Sicher ist sich der Leiter des KAS-Auslandsbüros Großbritannien, dass der Faktor Zeit einer der wichtigsten Aspekte sein wird, sobald die britische Regierung den Artikel 50 des EU-Vertrags geltend macht. Zwar sei für die anschließenden Verhandlungen ein Zeitraum von zwei Jahren vorgesehen. Netto bleibt seines Erachtens jedoch lediglich etwa ein Jahr, weil nach der Bundestagswahl im Herbst zunächst die Regierungsbildung abgeschlossen sein müsse, um richtig Druck aufzubauen. Außerdem gelte es am Ende Übersetzungen anzufertigen, weil sowohl nationale als auch regionale Parlamente innerhalb der EU zu beteiligen sind.
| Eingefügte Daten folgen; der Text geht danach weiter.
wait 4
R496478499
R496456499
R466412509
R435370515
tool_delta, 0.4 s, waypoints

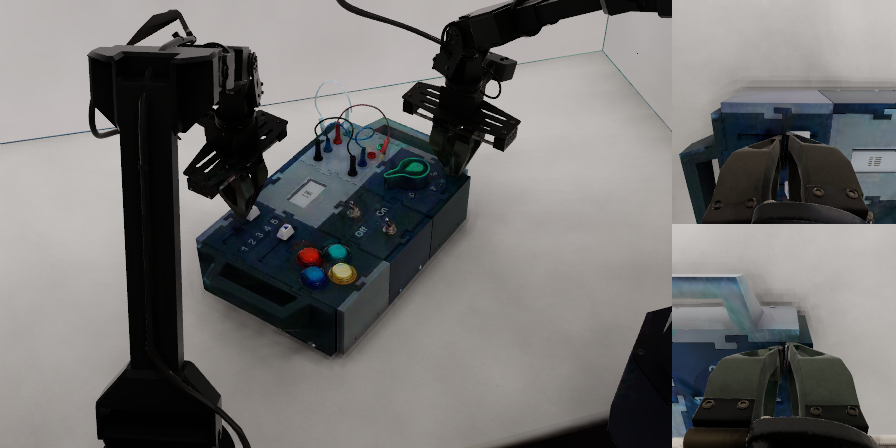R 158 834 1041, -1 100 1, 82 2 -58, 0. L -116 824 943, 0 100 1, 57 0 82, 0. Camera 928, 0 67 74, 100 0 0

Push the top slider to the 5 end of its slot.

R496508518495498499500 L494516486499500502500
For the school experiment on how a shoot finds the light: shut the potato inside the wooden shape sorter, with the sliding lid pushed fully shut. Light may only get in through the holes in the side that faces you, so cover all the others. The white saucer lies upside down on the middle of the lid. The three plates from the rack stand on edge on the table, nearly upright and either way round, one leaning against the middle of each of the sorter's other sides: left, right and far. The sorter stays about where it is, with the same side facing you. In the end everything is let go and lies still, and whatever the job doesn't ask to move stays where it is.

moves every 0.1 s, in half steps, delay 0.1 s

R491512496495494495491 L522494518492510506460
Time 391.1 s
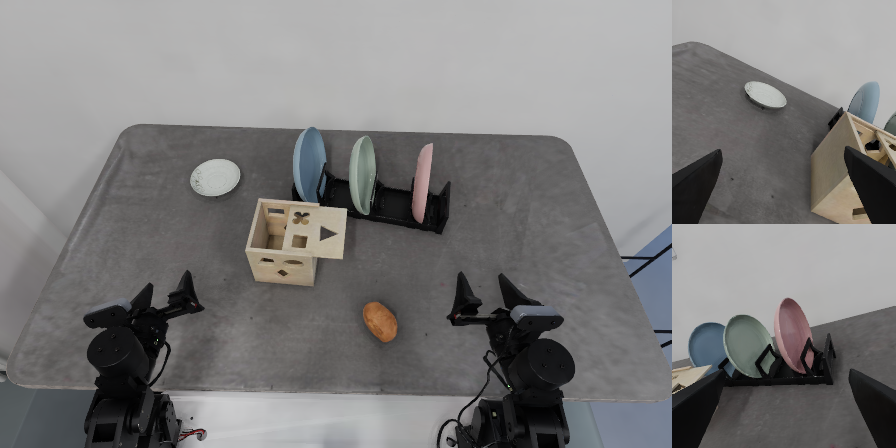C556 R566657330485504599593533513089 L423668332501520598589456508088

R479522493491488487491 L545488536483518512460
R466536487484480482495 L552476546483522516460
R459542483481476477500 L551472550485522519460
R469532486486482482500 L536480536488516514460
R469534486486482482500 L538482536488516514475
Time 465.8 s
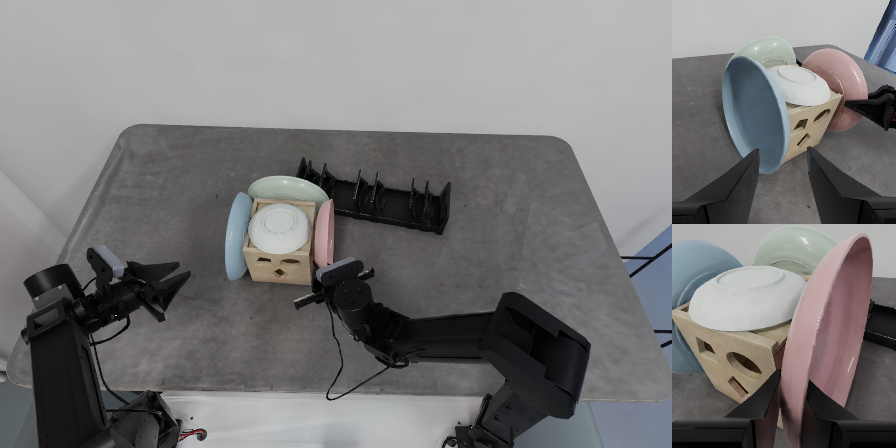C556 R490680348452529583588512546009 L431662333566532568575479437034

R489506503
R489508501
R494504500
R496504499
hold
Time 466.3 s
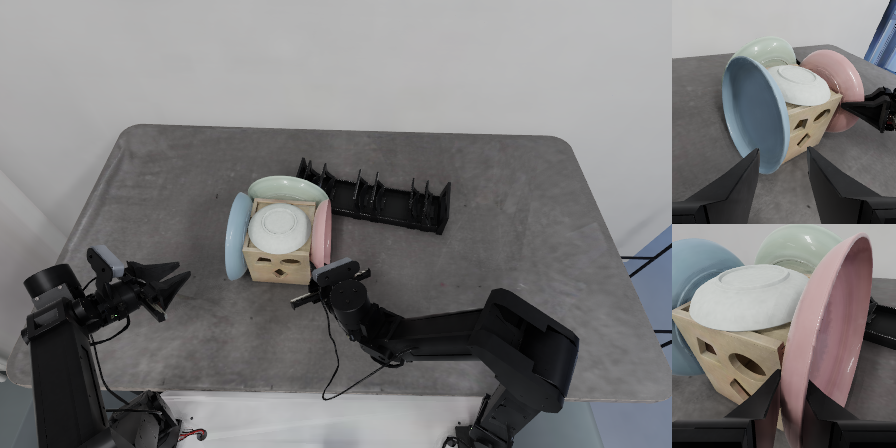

Profitiert hessische Bankenmetropole?

Für die Bankenmetropole Frankfurt könne es jedoch schon bis zum Sommer spannend werden. Denn bis dahin dürfte es am Finanzplatz London erste Entscheidungen über eine Verlagerung von Geschäftsbereichen geben, die mit dem Euro korrelieren. „Wenn man reagieren will, dann im ersten Halbjahr 2017, um Anfang 2019 handlungsfähig zu sein, wenn der Austritt de jure und de facto vollzogen ist“, betont Hans-Hartwig Blomeier. Ob es die betroffenen Geldinstitute mit ihren Geschäftsfeldern aber wirklich nach Frankfurt oder nicht eher nach Dublin oder Paris ziehe, gehöre zu den Bereichen, über die man derzeit noch keine sicheren Prognosen abgeben könne.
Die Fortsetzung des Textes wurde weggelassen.